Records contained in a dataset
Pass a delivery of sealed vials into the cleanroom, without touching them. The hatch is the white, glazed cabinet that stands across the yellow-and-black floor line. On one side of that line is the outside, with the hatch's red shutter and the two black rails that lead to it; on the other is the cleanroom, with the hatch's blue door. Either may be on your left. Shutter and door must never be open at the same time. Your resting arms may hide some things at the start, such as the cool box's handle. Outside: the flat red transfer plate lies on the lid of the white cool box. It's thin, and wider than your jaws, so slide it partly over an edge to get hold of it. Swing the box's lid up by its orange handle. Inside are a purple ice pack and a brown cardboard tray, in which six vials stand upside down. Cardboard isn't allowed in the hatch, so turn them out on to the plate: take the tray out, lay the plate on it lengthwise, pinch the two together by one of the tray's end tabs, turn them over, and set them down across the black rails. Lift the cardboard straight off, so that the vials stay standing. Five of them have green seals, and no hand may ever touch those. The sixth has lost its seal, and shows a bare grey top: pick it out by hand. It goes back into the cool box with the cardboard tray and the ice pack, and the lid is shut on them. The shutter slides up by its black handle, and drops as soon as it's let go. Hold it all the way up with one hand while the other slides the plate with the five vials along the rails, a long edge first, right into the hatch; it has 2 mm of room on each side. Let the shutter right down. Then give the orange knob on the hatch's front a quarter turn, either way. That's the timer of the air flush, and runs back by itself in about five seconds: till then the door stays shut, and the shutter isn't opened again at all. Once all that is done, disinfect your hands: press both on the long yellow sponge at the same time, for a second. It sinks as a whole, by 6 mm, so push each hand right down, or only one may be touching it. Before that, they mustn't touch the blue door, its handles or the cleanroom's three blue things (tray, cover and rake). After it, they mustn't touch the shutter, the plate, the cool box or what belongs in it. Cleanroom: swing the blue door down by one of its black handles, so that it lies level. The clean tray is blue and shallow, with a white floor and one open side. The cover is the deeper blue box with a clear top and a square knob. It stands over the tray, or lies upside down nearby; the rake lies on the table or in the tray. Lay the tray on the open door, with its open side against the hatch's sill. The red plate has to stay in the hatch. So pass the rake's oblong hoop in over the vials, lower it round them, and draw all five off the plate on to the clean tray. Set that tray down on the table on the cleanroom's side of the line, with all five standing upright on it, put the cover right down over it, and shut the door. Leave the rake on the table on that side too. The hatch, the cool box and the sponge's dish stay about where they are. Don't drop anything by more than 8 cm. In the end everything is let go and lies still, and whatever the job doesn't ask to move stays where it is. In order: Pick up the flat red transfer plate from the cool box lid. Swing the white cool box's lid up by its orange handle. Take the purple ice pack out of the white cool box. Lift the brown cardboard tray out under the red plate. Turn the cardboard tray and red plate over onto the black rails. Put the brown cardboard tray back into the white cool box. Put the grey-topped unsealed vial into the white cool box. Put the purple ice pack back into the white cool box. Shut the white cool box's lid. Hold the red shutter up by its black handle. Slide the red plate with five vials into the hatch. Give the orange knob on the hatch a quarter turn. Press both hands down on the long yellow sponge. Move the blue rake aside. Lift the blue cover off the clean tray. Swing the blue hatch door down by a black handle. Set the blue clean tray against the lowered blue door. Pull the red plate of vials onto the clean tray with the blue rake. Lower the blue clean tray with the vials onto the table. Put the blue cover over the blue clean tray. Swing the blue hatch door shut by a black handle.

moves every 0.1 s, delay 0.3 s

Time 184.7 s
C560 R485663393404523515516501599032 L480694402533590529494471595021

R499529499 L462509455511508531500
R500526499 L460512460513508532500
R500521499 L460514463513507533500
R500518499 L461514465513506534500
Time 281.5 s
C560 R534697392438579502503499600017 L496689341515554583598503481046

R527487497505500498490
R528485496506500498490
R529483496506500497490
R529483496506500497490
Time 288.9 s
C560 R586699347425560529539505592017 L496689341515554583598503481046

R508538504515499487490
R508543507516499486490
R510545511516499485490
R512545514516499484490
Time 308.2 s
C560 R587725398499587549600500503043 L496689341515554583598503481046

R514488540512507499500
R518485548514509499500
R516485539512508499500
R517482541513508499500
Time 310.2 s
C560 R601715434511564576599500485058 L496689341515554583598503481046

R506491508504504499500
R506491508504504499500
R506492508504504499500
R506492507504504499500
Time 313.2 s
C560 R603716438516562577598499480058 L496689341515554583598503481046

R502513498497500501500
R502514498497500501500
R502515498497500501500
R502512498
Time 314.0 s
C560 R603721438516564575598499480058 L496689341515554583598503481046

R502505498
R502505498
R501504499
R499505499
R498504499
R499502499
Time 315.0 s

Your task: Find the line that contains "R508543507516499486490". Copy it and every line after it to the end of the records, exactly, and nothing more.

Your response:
R508543507516499486490
R510545511516499485490
R512545514516499484490
Time 308.2 s
C560 R587725398499587549600500503043 L496689341515554583598503481046

R514488540512507499500
R518485548514509499500
R516485539512508499500
R517482541513508499500
Time 310.2 s
C560 R601715434511564576599500485058 L496689341515554583598503481046

R506491508504504499500
R506491508504504499500
R506492508504504499500
R506492507504504499500
Time 313.2 s
C560 R603716438516562577598499480058 L496689341515554583598503481046

R502513498497500501500
R502514498497500501500
R502515498497500501500
R502512498
Time 314.0 s
C560 R603721438516564575598499480058 L496689341515554583598503481046

R502505498
R502505498
R501504499
R499505499
R498504499
R499502499
Time 315.0 s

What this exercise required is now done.